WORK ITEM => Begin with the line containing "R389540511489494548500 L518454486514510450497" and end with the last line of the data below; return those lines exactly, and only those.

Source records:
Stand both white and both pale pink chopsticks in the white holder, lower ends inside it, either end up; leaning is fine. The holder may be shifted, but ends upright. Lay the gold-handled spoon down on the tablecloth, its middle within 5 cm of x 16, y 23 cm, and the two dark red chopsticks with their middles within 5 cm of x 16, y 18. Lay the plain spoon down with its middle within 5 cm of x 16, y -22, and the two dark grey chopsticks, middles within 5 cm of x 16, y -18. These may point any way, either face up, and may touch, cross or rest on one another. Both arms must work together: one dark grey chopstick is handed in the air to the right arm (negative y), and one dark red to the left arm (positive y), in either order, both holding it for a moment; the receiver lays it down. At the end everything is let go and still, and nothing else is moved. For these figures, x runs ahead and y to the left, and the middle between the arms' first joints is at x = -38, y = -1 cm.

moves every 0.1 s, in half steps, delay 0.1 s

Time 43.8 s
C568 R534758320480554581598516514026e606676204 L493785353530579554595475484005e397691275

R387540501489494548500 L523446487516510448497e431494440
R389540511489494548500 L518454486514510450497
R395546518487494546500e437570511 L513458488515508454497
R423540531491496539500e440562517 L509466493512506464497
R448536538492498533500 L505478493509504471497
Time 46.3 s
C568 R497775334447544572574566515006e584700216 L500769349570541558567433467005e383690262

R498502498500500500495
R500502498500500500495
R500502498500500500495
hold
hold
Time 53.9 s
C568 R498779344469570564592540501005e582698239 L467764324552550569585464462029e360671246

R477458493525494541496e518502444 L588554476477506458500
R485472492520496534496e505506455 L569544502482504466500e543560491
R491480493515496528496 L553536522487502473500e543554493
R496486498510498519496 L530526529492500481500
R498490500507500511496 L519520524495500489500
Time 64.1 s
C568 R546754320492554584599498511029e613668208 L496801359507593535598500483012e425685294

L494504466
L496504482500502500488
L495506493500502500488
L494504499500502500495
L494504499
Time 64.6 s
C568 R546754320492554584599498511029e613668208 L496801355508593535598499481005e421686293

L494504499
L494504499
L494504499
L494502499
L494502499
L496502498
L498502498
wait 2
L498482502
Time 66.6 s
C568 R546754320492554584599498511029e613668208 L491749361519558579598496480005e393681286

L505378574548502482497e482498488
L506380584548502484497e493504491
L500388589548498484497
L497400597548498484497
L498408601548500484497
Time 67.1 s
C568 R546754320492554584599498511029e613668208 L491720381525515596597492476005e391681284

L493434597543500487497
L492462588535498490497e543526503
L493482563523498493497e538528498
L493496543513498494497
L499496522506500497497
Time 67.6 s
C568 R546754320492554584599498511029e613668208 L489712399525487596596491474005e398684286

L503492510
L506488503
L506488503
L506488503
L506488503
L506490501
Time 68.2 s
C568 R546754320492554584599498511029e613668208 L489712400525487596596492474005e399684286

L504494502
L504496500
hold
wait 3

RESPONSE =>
R389540511489494548500 L518454486514510450497
R395546518487494546500e437570511 L513458488515508454497
R423540531491496539500e440562517 L509466493512506464497
R448536538492498533500 L505478493509504471497
Time 46.3 s
C568 R497775334447544572574566515006e584700216 L500769349570541558567433467005e383690262

R498502498500500500495
R500502498500500500495
R500502498500500500495
hold
hold
Time 53.9 s
C568 R498779344469570564592540501005e582698239 L467764324552550569585464462029e360671246

R477458493525494541496e518502444 L588554476477506458500
R485472492520496534496e505506455 L569544502482504466500e543560491
R491480493515496528496 L553536522487502473500e543554493
R496486498510498519496 L530526529492500481500
R498490500507500511496 L519520524495500489500
Time 64.1 s
C568 R546754320492554584599498511029e613668208 L496801359507593535598500483012e425685294

L494504466
L496504482500502500488
L495506493500502500488
L494504499500502500495
L494504499
Time 64.6 s
C568 R546754320492554584599498511029e613668208 L496801355508593535598499481005e421686293

L494504499
L494504499
L494504499
L494502499
L494502499
L496502498
L498502498
wait 2
L498482502
Time 66.6 s
C568 R546754320492554584599498511029e613668208 L491749361519558579598496480005e393681286

L505378574548502482497e482498488
L506380584548502484497e493504491
L500388589548498484497
L497400597548498484497
L498408601548500484497
Time 67.1 s
C568 R546754320492554584599498511029e613668208 L491720381525515596597492476005e391681284

L493434597543500487497
L492462588535498490497e543526503
L493482563523498493497e538528498
L493496543513498494497
L499496522506500497497
Time 67.6 s
C568 R546754320492554584599498511029e613668208 L489712399525487596596491474005e398684286

L503492510
L506488503
L506488503
L506488503
L506488503
L506490501
Time 68.2 s
C568 R546754320492554584599498511029e613668208 L489712400525487596596492474005e399684286

L504494502
L504496500
hold
wait 3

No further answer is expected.